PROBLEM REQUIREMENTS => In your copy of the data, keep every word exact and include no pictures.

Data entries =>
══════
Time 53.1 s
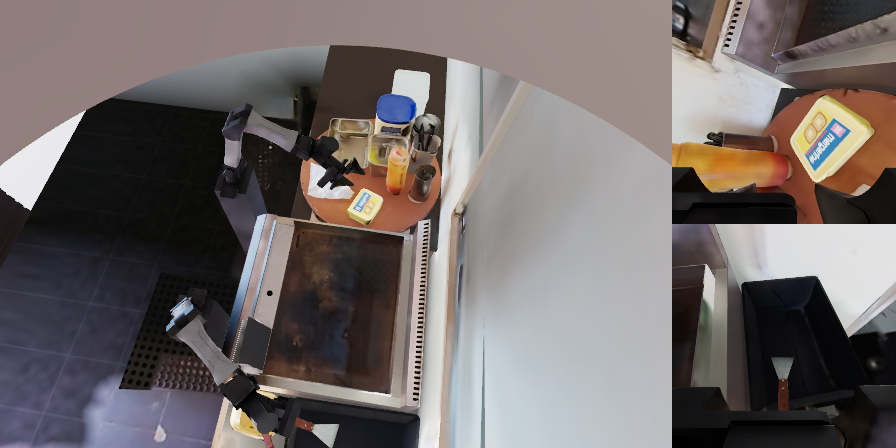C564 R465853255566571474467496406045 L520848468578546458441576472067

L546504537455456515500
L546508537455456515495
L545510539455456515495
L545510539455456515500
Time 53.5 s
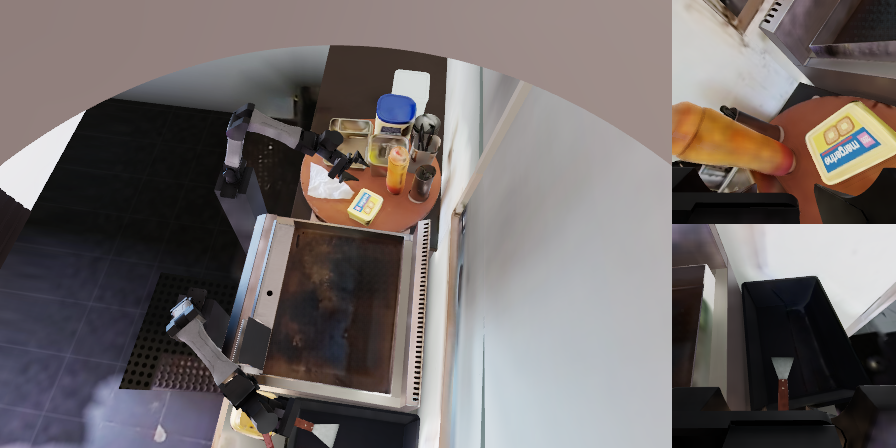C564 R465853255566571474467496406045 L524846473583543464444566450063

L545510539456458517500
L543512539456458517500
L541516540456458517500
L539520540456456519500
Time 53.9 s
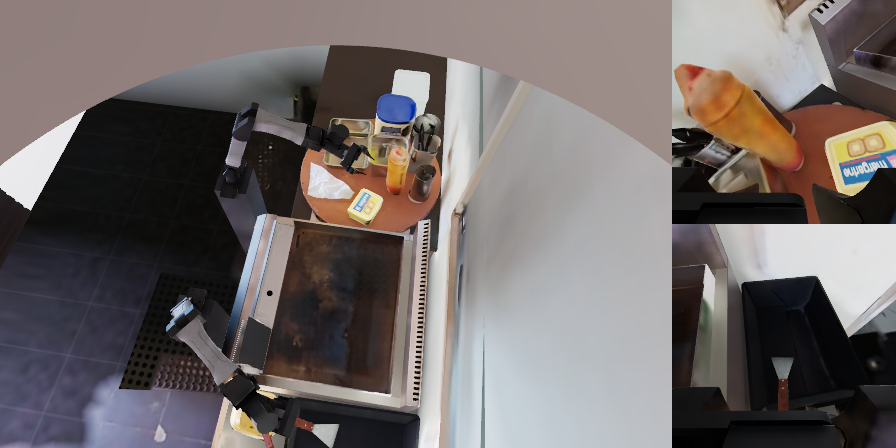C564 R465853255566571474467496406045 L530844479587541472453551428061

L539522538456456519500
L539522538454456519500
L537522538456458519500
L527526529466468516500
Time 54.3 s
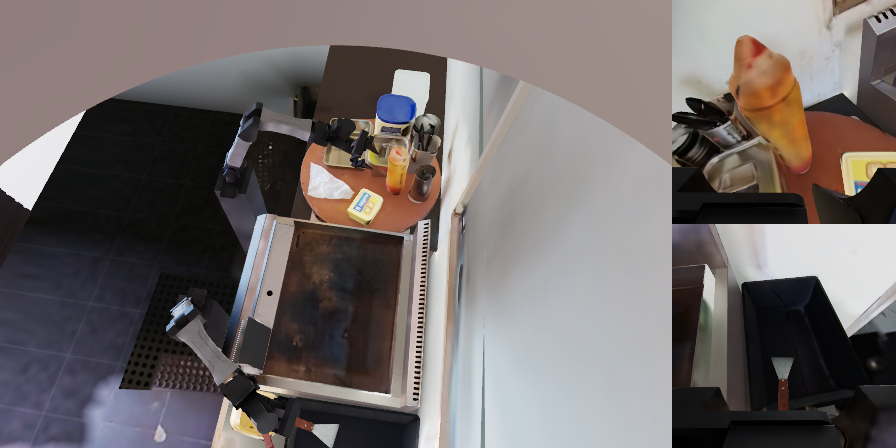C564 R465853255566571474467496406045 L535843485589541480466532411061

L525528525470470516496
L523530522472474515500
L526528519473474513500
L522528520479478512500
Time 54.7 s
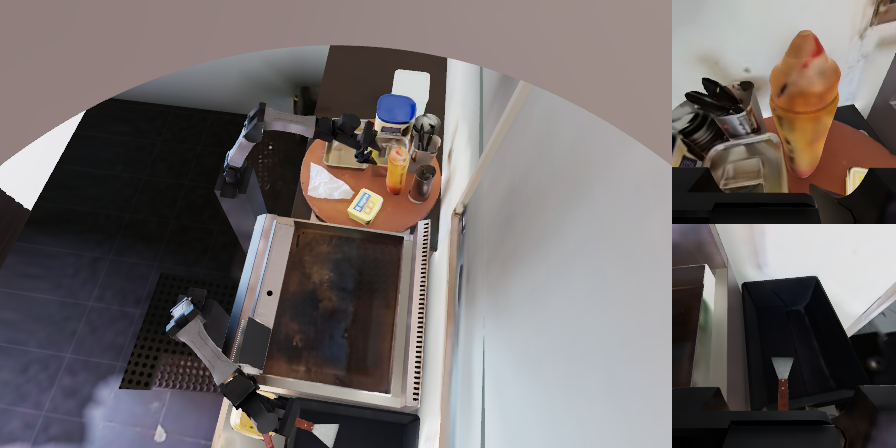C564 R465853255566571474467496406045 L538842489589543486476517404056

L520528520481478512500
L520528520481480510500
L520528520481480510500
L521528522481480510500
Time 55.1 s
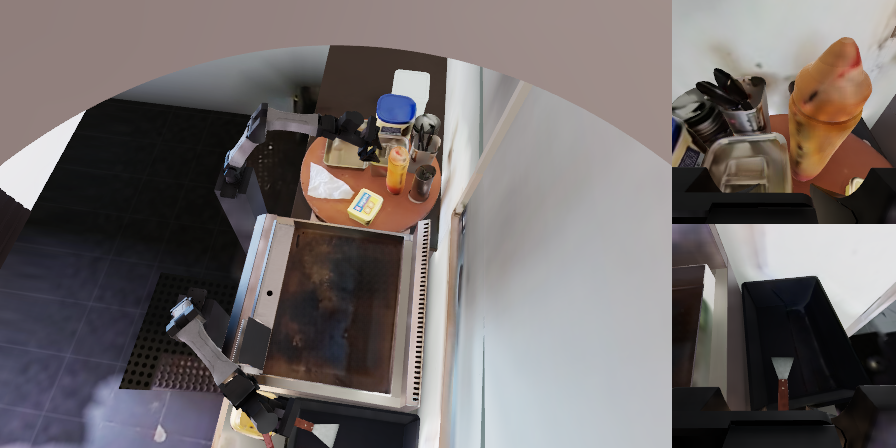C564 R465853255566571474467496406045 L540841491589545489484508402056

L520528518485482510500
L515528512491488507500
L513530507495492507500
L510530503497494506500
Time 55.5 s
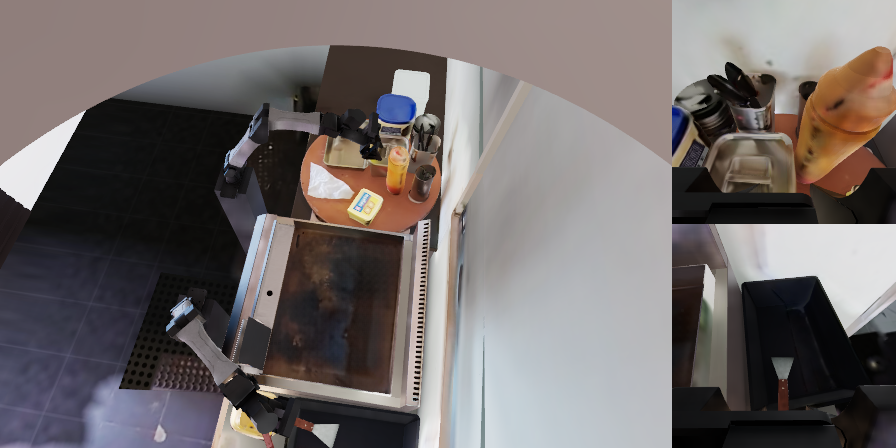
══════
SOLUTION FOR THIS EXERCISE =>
Time 53.1 s
C564 R465853255566571474467496406045 L520848468578546458441576472067

L546504537455456515500
L546508537455456515495
L545510539455456515495
L545510539455456515500
Time 53.5 s
C564 R465853255566571474467496406045 L524846473583543464444566450063

L545510539456458517500
L543512539456458517500
L541516540456458517500
L539520540456456519500
Time 53.9 s
C564 R465853255566571474467496406045 L530844479587541472453551428061

L539522538456456519500
L539522538454456519500
L537522538456458519500
L527526529466468516500
Time 54.3 s
C564 R465853255566571474467496406045 L535843485589541480466532411061

L525528525470470516496
L523530522472474515500
L526528519473474513500
L522528520479478512500
Time 54.7 s
C564 R465853255566571474467496406045 L538842489589543486476517404056

L520528520481478512500
L520528520481480510500
L520528520481480510500
L521528522481480510500
Time 55.1 s
C564 R465853255566571474467496406045 L540841491589545489484508402056

L520528518485482510500
L515528512491488507500
L513530507495492507500
L510530503497494506500
Time 55.5 s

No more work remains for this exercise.